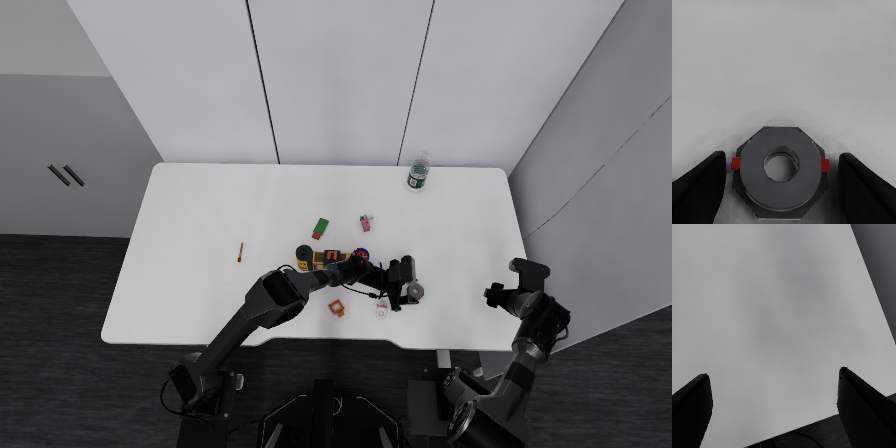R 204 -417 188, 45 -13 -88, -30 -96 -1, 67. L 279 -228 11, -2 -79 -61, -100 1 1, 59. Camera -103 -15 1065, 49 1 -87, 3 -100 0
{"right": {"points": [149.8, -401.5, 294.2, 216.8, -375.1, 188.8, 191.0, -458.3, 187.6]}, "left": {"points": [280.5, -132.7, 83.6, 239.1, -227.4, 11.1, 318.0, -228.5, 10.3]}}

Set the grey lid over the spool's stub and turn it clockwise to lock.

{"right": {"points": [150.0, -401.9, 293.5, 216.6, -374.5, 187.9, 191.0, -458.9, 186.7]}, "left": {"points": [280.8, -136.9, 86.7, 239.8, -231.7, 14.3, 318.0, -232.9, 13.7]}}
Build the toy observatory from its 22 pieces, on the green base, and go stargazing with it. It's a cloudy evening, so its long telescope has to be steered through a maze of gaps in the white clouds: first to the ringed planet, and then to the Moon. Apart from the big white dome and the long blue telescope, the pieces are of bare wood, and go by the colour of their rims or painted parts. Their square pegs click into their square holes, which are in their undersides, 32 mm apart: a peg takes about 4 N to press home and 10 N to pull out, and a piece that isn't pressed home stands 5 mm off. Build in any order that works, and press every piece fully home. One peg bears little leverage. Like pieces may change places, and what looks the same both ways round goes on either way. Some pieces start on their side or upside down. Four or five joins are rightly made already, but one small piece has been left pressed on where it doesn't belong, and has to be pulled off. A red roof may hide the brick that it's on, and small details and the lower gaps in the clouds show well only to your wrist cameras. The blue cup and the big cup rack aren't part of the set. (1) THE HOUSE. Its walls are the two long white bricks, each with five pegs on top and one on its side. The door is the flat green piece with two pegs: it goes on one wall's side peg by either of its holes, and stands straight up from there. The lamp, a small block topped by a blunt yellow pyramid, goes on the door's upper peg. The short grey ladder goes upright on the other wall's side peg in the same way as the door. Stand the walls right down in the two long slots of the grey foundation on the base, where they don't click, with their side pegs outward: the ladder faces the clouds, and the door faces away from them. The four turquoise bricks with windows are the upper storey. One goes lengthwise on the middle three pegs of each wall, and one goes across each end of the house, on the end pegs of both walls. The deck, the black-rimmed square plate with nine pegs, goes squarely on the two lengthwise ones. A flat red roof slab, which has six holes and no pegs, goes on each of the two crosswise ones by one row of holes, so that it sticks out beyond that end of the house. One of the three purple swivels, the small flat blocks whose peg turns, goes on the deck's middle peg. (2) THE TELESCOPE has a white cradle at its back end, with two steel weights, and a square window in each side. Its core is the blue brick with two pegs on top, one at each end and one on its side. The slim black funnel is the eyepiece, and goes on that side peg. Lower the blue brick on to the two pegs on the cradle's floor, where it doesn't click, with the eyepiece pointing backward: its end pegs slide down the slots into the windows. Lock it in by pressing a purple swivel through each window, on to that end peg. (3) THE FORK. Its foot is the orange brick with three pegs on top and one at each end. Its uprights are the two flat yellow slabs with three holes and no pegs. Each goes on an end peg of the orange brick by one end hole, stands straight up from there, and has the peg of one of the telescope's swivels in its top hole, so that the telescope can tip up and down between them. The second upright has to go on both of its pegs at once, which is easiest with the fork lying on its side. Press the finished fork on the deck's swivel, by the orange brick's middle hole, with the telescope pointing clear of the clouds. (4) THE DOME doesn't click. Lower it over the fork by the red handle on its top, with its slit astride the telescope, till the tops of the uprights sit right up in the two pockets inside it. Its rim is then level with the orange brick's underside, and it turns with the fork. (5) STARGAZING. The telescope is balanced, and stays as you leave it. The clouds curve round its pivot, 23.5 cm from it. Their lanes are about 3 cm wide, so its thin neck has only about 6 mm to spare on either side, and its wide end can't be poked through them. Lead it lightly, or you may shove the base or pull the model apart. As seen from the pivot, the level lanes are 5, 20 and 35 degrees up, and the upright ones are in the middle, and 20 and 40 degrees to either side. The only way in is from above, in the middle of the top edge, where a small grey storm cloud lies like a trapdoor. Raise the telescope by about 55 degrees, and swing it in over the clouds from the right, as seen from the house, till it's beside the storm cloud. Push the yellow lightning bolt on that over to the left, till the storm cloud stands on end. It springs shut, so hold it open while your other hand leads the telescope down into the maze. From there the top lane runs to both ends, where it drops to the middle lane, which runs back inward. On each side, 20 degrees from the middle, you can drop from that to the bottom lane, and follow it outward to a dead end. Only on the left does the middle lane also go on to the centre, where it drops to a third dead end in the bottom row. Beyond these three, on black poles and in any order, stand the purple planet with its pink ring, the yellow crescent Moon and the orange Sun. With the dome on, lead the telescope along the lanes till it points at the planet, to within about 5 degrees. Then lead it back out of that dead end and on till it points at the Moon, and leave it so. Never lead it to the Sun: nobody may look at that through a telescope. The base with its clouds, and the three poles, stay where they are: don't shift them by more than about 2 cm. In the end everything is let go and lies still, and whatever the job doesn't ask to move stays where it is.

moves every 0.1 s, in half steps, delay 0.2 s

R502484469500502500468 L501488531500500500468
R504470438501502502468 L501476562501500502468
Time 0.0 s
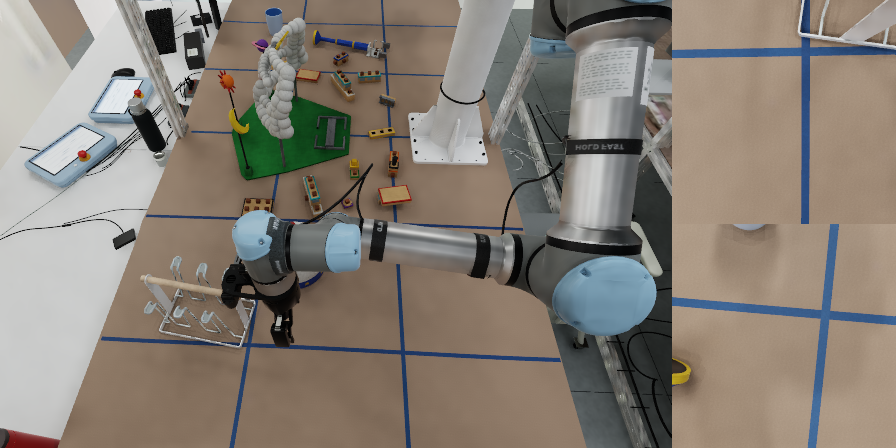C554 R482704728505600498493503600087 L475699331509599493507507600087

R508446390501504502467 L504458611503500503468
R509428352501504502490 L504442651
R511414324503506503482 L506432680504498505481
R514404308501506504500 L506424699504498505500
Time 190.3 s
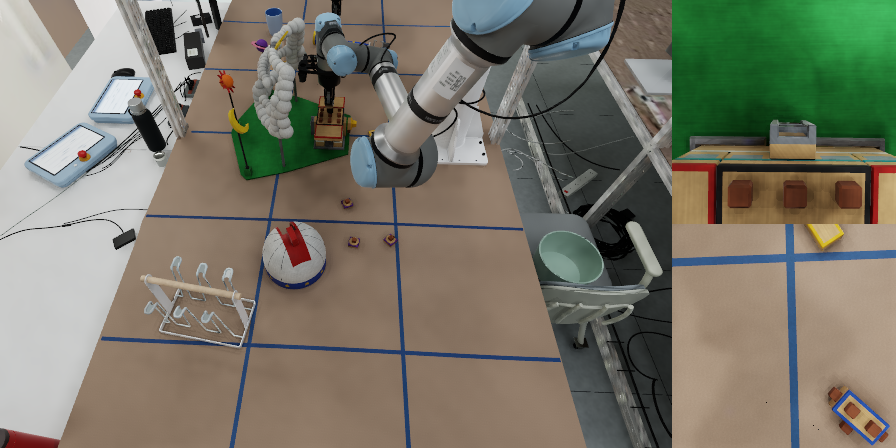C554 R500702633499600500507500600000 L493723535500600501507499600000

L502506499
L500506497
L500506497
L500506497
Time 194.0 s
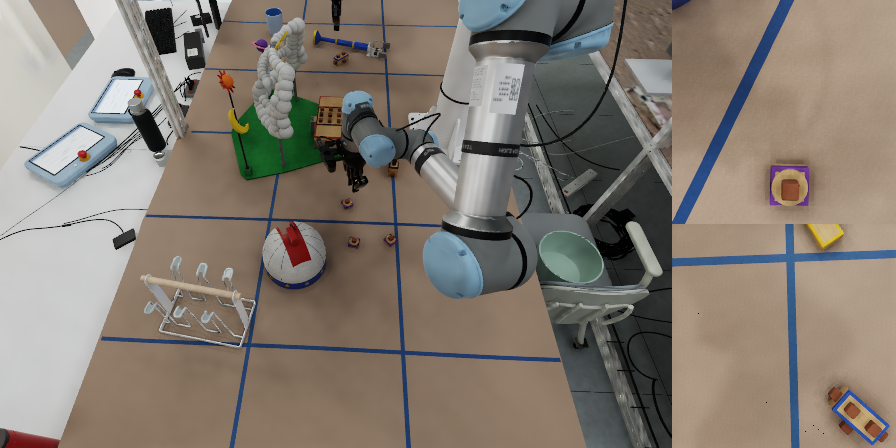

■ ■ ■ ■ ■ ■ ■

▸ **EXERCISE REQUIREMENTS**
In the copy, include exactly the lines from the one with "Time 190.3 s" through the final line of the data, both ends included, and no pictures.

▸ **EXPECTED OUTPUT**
Time 190.3 s
C554 R500702633499600500507500600000 L493723535500600501507499600000

L502506499
L500506497
L500506497
L500506497
Time 194.0 s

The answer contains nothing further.